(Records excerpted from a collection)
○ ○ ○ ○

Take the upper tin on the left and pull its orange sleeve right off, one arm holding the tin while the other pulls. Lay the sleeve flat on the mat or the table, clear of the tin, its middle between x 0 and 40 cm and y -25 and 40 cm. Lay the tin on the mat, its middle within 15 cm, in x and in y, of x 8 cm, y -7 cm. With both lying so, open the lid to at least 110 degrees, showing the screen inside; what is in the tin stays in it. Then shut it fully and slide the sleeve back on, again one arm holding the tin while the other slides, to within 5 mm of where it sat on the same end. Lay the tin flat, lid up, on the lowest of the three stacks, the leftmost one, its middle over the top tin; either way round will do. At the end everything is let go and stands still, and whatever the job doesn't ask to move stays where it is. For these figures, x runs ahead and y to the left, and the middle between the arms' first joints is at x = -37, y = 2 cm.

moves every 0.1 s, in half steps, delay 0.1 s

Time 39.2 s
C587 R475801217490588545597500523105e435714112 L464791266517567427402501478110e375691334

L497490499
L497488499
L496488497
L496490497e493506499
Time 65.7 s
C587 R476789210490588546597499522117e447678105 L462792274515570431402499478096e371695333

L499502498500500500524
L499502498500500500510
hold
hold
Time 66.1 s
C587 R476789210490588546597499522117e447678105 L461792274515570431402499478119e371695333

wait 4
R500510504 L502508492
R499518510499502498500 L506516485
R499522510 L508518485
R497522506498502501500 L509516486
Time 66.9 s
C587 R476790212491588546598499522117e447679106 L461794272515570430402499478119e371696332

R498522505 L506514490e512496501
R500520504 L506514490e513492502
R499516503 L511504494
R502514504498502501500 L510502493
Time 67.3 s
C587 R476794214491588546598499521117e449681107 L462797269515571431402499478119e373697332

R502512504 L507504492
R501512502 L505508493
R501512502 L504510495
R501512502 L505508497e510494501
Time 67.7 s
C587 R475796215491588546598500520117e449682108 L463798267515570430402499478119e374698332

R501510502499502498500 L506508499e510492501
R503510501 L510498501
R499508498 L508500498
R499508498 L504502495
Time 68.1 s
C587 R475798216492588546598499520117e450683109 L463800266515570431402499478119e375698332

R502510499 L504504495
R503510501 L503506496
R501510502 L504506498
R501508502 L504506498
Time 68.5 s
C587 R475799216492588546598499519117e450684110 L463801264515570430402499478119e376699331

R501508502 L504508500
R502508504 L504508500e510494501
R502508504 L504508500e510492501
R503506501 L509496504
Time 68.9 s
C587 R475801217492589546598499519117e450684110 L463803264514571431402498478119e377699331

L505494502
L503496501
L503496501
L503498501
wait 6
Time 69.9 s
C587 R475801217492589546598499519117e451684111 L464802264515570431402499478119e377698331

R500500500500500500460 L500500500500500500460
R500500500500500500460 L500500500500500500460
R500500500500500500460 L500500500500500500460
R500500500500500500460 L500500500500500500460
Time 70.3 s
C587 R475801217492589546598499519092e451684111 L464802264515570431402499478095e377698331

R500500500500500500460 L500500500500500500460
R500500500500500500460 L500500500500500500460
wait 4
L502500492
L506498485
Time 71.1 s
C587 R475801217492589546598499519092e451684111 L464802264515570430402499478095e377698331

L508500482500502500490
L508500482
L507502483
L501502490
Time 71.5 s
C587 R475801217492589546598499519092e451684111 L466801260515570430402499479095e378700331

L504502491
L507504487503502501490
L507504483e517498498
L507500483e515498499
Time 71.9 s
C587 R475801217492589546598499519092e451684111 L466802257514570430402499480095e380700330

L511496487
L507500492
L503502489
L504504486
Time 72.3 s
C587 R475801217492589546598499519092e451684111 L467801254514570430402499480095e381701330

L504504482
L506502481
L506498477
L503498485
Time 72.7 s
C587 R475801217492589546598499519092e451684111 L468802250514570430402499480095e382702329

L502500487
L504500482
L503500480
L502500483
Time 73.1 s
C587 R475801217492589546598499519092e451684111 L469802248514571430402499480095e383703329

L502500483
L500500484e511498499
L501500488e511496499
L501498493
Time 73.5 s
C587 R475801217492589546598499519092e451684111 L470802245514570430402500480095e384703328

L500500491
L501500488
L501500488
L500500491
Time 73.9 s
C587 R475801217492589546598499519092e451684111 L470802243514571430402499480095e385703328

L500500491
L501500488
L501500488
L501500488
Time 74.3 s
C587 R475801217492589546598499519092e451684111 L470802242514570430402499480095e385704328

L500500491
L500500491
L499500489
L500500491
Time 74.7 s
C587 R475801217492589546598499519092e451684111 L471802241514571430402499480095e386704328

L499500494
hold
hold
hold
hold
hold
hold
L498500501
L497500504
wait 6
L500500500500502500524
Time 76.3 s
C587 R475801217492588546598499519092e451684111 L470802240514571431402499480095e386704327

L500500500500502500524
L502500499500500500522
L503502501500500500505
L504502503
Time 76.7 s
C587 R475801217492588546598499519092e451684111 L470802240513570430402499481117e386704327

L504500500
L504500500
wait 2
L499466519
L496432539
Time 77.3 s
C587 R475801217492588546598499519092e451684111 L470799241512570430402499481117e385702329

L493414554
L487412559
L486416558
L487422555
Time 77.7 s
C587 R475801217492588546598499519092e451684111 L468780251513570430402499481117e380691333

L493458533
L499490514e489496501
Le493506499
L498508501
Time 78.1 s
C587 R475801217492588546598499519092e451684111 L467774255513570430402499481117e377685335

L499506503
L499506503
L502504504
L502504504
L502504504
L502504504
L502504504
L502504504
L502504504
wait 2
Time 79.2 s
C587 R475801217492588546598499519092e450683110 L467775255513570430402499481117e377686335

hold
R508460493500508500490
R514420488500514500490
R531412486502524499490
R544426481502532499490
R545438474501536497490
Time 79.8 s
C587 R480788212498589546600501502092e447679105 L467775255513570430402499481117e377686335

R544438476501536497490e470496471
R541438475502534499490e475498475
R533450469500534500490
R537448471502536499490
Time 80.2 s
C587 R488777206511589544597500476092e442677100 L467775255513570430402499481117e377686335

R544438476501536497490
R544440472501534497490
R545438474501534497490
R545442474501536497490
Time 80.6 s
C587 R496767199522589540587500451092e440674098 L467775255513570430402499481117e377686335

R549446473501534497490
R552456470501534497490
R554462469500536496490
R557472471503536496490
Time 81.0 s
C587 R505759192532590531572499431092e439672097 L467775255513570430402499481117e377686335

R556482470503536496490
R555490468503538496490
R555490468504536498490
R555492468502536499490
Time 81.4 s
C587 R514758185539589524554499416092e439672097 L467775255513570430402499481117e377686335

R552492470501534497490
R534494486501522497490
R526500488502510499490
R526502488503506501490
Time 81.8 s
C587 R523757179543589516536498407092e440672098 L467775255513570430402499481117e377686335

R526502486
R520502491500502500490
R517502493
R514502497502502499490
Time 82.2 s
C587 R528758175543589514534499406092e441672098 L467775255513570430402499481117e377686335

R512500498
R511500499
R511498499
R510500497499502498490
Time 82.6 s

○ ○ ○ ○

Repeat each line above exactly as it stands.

Take the upper tin on the left and pull its orange sleeve right off, one arm holding the tin while the other pulls. Lay the sleeve flat on the mat or the table, clear of the tin, its middle between x 0 and 40 cm and y -25 and 40 cm. Lay the tin on the mat, its middle within 15 cm, in x and in y, of x 8 cm, y -7 cm. With both lying so, open the lid to at least 110 degrees, showing the screen inside; what is in the tin stays in it. Then shut it fully and slide the sleeve back on, again one arm holding the tin while the other slides, to within 5 mm of where it sat on the same end. Lay the tin flat, lid up, on the lowest of the three stacks, the leftmost one, its middle over the top tin; either way round will do. At the end everything is let go and stands still, and whatever the job doesn't ask to move stays where it is. For these figures, x runs ahead and y to the left, and the middle between the arms' first joints is at x = -37, y = 2 cm.

moves every 0.1 s, in half steps, delay 0.1 s

Time 39.2 s
C587 R475801217490588545597500523105e435714112 L464791266517567427402501478110e375691334

L497490499
L497488499
L496488497
L496490497e493506499
Time 65.7 s
C587 R476789210490588546597499522117e447678105 L462792274515570431402499478096e371695333

L499502498500500500524
L499502498500500500510
hold
hold
Time 66.1 s
C587 R476789210490588546597499522117e447678105 L461792274515570431402499478119e371695333

wait 4
R500510504 L502508492
R499518510499502498500 L506516485
R499522510 L508518485
R497522506498502501500 L509516486
Time 66.9 s
C587 R476790212491588546598499522117e447679106 L461794272515570430402499478119e371696332

R498522505 L506514490e512496501
R500520504 L506514490e513492502
R499516503 L511504494
R502514504498502501500 L510502493
Time 67.3 s
C587 R476794214491588546598499521117e449681107 L462797269515571431402499478119e373697332

R502512504 L507504492
R501512502 L505508493
R501512502 L504510495
R501512502 L505508497e510494501
Time 67.7 s
C587 R475796215491588546598500520117e449682108 L463798267515570430402499478119e374698332

R501510502499502498500 L506508499e510492501
R503510501 L510498501
R499508498 L508500498
R499508498 L504502495
Time 68.1 s
C587 R475798216492588546598499520117e450683109 L463800266515570431402499478119e375698332

R502510499 L504504495
R503510501 L503506496
R501510502 L504506498
R501508502 L504506498
Time 68.5 s
C587 R475799216492588546598499519117e450684110 L463801264515570430402499478119e376699331

R501508502 L504508500
R502508504 L504508500e510494501
R502508504 L504508500e510492501
R503506501 L509496504
Time 68.9 s
C587 R475801217492589546598499519117e450684110 L463803264514571431402498478119e377699331

L505494502
L503496501
L503496501
L503498501
wait 6
Time 69.9 s
C587 R475801217492589546598499519117e451684111 L464802264515570431402499478119e377698331

R500500500500500500460 L500500500500500500460
R500500500500500500460 L500500500500500500460
R500500500500500500460 L500500500500500500460
R500500500500500500460 L500500500500500500460
Time 70.3 s
C587 R475801217492589546598499519092e451684111 L464802264515570431402499478095e377698331

R500500500500500500460 L500500500500500500460
R500500500500500500460 L500500500500500500460
wait 4
L502500492
L506498485
Time 71.1 s
C587 R475801217492589546598499519092e451684111 L464802264515570430402499478095e377698331

L508500482500502500490
L508500482
L507502483
L501502490
Time 71.5 s
C587 R475801217492589546598499519092e451684111 L466801260515570430402499479095e378700331

L504502491
L507504487503502501490
L507504483e517498498
L507500483e515498499
Time 71.9 s
C587 R475801217492589546598499519092e451684111 L466802257514570430402499480095e380700330

L511496487
L507500492
L503502489
L504504486
Time 72.3 s
C587 R475801217492589546598499519092e451684111 L467801254514570430402499480095e381701330

L504504482
L506502481
L506498477
L503498485
Time 72.7 s
C587 R475801217492589546598499519092e451684111 L468802250514570430402499480095e382702329

L502500487
L504500482
L503500480
L502500483
Time 73.1 s
C587 R475801217492589546598499519092e451684111 L469802248514571430402499480095e383703329

L502500483
L500500484e511498499
L501500488e511496499
L501498493
Time 73.5 s
C587 R475801217492589546598499519092e451684111 L470802245514570430402500480095e384703328

L500500491
L501500488
L501500488
L500500491
Time 73.9 s
C587 R475801217492589546598499519092e451684111 L470802243514571430402499480095e385703328

L500500491
L501500488
L501500488
L501500488
Time 74.3 s
C587 R475801217492589546598499519092e451684111 L470802242514570430402499480095e385704328

L500500491
L500500491
L499500489
L500500491
Time 74.7 s
C587 R475801217492589546598499519092e451684111 L471802241514571430402499480095e386704328

L499500494
hold
hold
hold
hold
hold
hold
L498500501
L497500504
wait 6
L500500500500502500524
Time 76.3 s
C587 R475801217492588546598499519092e451684111 L470802240514571431402499480095e386704327

L500500500500502500524
L502500499500500500522
L503502501500500500505
L504502503
Time 76.7 s
C587 R475801217492588546598499519092e451684111 L470802240513570430402499481117e386704327

L504500500
L504500500
wait 2
L499466519
L496432539
Time 77.3 s
C587 R475801217492588546598499519092e451684111 L470799241512570430402499481117e385702329

L493414554
L487412559
L486416558
L487422555
Time 77.7 s
C587 R475801217492588546598499519092e451684111 L468780251513570430402499481117e380691333

L493458533
L499490514e489496501
Le493506499
L498508501
Time 78.1 s
C587 R475801217492588546598499519092e451684111 L467774255513570430402499481117e377685335

L499506503
L499506503
L502504504
L502504504
L502504504
L502504504
L502504504
L502504504
L502504504
wait 2
Time 79.2 s
C587 R475801217492588546598499519092e450683110 L467775255513570430402499481117e377686335

hold
R508460493500508500490
R514420488500514500490
R531412486502524499490
R544426481502532499490
R545438474501536497490
Time 79.8 s
C587 R480788212498589546600501502092e447679105 L467775255513570430402499481117e377686335

R544438476501536497490e470496471
R541438475502534499490e475498475
R533450469500534500490
R537448471502536499490
Time 80.2 s
C587 R488777206511589544597500476092e442677100 L467775255513570430402499481117e377686335

R544438476501536497490
R544440472501534497490
R545438474501534497490
R545442474501536497490
Time 80.6 s
C587 R496767199522589540587500451092e440674098 L467775255513570430402499481117e377686335

R549446473501534497490
R552456470501534497490
R554462469500536496490
R557472471503536496490
Time 81.0 s
C587 R505759192532590531572499431092e439672097 L467775255513570430402499481117e377686335

R556482470503536496490
R555490468503538496490
R555490468504536498490
R555492468502536499490
Time 81.4 s
C587 R514758185539589524554499416092e439672097 L467775255513570430402499481117e377686335

R552492470501534497490
R534494486501522497490
R526500488502510499490
R526502488503506501490
Time 81.8 s
C587 R523757179543589516536498407092e440672098 L467775255513570430402499481117e377686335

R526502486
R520502491500502500490
R517502493
R514502497502502499490
Time 82.2 s
C587 R528758175543589514534499406092e441672098 L467775255513570430402499481117e377686335

R512500498
R511500499
R511498499
R510500497499502498490
Time 82.6 s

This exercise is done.